Given that lay people often fail to understand what the clergy do during the week—“Preacher, it must be nice to work just one day a week”-- we can understand why clergy do not have an appreciation for what their parishioners face during the days when they are not at the church building. Most clergy have held only temporary or part-time non-church jobs (although this is changing as median age adults are responding to the call to ministry). Few clergy today visit their members at their place of employment; in fact, often the laity don’t even work in the same community where they reside and attend church. Even if the pastor was employed in business before responding to the call to ministry, he or she may not be familiar with the stresses that are peculiar to the settings where their members work in 2013.
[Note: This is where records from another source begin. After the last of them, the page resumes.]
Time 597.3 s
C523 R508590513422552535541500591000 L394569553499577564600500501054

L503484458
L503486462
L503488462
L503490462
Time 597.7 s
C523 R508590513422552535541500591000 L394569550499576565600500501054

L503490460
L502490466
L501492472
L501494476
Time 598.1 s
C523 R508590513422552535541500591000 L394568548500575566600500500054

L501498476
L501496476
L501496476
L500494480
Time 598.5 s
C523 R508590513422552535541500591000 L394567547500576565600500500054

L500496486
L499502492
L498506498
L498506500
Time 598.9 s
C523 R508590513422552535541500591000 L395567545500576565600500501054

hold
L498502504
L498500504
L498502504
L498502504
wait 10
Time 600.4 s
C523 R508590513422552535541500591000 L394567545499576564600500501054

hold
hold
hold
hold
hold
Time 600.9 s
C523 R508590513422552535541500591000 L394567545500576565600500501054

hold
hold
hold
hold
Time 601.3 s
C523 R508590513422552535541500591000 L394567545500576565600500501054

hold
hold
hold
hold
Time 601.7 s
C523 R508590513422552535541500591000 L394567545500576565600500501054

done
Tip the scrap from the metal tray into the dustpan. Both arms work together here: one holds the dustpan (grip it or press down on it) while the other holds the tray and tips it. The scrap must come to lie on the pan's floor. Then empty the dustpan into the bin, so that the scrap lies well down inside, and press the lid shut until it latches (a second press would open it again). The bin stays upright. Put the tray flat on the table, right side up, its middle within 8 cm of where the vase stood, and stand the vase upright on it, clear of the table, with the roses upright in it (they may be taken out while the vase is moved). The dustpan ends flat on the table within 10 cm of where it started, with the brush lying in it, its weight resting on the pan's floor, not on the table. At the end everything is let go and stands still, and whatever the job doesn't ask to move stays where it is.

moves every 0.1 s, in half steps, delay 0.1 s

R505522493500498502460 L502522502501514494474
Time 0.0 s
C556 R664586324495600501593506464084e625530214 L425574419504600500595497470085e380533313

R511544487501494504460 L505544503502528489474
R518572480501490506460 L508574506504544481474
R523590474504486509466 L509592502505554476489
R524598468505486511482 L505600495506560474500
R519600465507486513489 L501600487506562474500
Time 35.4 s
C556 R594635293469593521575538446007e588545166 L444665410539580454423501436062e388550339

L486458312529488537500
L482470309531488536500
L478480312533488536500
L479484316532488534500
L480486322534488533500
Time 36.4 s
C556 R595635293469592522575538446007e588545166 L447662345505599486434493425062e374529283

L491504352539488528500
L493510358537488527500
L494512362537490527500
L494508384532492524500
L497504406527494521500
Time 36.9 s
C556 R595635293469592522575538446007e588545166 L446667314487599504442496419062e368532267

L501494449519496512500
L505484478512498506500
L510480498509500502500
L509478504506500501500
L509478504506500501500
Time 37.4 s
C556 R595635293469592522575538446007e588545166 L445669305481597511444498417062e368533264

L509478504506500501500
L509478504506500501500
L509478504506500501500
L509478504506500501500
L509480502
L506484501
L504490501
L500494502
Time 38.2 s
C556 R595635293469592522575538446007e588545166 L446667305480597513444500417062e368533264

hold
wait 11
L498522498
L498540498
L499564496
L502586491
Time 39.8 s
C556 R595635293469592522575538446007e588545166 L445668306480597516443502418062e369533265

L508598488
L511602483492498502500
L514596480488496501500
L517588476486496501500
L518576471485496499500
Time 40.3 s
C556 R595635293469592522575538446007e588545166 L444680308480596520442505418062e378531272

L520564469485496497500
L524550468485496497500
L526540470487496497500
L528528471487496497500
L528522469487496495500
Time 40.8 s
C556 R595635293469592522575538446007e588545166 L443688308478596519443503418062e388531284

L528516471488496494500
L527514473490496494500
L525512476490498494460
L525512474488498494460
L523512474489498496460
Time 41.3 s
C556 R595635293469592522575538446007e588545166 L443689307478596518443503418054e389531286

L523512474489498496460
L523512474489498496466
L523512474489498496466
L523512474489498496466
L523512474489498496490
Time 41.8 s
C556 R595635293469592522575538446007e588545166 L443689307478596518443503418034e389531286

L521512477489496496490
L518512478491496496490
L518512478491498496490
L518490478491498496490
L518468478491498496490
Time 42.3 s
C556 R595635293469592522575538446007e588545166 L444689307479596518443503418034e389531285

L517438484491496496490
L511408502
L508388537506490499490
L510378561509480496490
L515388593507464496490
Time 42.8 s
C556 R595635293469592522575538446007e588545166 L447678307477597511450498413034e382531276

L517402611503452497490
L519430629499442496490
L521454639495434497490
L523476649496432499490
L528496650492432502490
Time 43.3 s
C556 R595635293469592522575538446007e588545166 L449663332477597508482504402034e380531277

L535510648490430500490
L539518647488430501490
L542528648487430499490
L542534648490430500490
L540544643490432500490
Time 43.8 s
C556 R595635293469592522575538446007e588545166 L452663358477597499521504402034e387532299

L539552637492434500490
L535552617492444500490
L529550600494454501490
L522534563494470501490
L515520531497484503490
This can be addressed in many ways in the church, but the process of making the connection can begin in the seminaries, schools of theology, and divinity schools where clergy are formed and informed for ministry. In his article on “Theology for Workers in the Pews,” Chris Armstrong suggests how these institutions “are helping business leaders to think ethically and theologically” and also “helping clergy to engage more intelligently with business leaders in congregations.” His recommendations suggest some ideas about steps that theological institutions can take to foster an interactive dialogue between church world and business world.
First, seminaries could partner with businesses to offer staff development experiences in the workplace taught by seminary professors with ministry students as small group facilitators or teaching assistants. Some possible topics might be ethics, interpersonal relationships, and servant leadership.
Second, Armstrong suggests that seminaries rethink their approaches to field education. Rather than limiting ministry praxis settings to clinical pastoral education (CPE) in hospitals, prisons, and psychiatric wards or field education to congregations and church-related ministries, students might do internships in businesses where they would shadow executive leaders, work with employee assistance programs, or resource teams working on community service projects.
Third, seminaries could take advantage of the experiences of local business people, especially those who lead entrepreneurial endeavors, by inviting them to campus as speakers, guest professors, or symposium participants. Discussions about vision, values, business practices, and quality of life in the workplace would benefit the business leaders, the seminary leadership and the students.
If seminaries can begin the process of theological engagement with the workplace during the minster’s seminary days, they will open doors for more effective dialogue when the students begin serving local congregations.